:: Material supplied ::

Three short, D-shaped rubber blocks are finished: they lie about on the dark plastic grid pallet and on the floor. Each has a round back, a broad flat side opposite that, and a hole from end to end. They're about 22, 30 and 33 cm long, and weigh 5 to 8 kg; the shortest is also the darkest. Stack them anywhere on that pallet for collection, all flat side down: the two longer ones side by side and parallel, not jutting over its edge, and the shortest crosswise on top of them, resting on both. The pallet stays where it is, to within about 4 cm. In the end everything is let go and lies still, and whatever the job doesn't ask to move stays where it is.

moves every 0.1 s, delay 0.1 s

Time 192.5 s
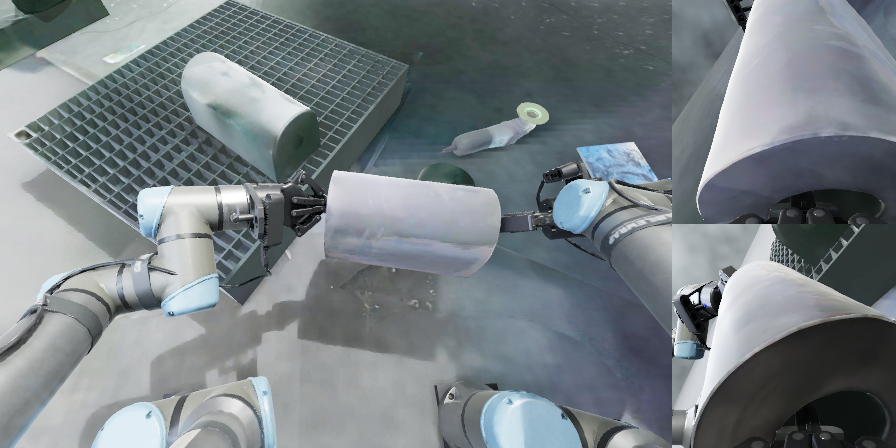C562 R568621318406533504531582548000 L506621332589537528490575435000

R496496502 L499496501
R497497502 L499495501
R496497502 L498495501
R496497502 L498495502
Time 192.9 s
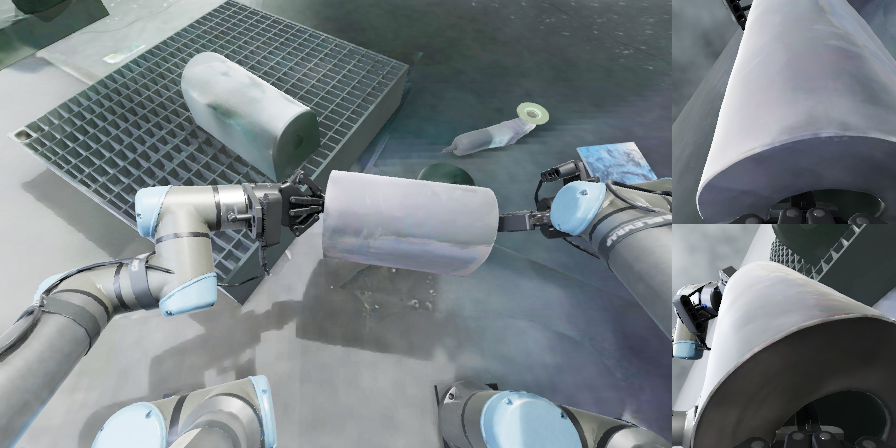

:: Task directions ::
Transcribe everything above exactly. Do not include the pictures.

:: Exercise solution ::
Three short, D-shaped rubber blocks are finished: they lie about on the dark plastic grid pallet and on the floor. Each has a round back, a broad flat side opposite that, and a hole from end to end. They're about 22, 30 and 33 cm long, and weigh 5 to 8 kg; the shortest is also the darkest. Stack them anywhere on that pallet for collection, all flat side down: the two longer ones side by side and parallel, not jutting over its edge, and the shortest crosswise on top of them, resting on both. The pallet stays where it is, to within about 4 cm. In the end everything is let go and lies still, and whatever the job doesn't ask to move stays where it is.

moves every 0.1 s, delay 0.1 s

Time 192.5 s
C562 R568621318406533504531582548000 L506621332589537528490575435000

R496496502 L499496501
R497497502 L499495501
R496497502 L498495501
R496497502 L498495502
Time 192.9 s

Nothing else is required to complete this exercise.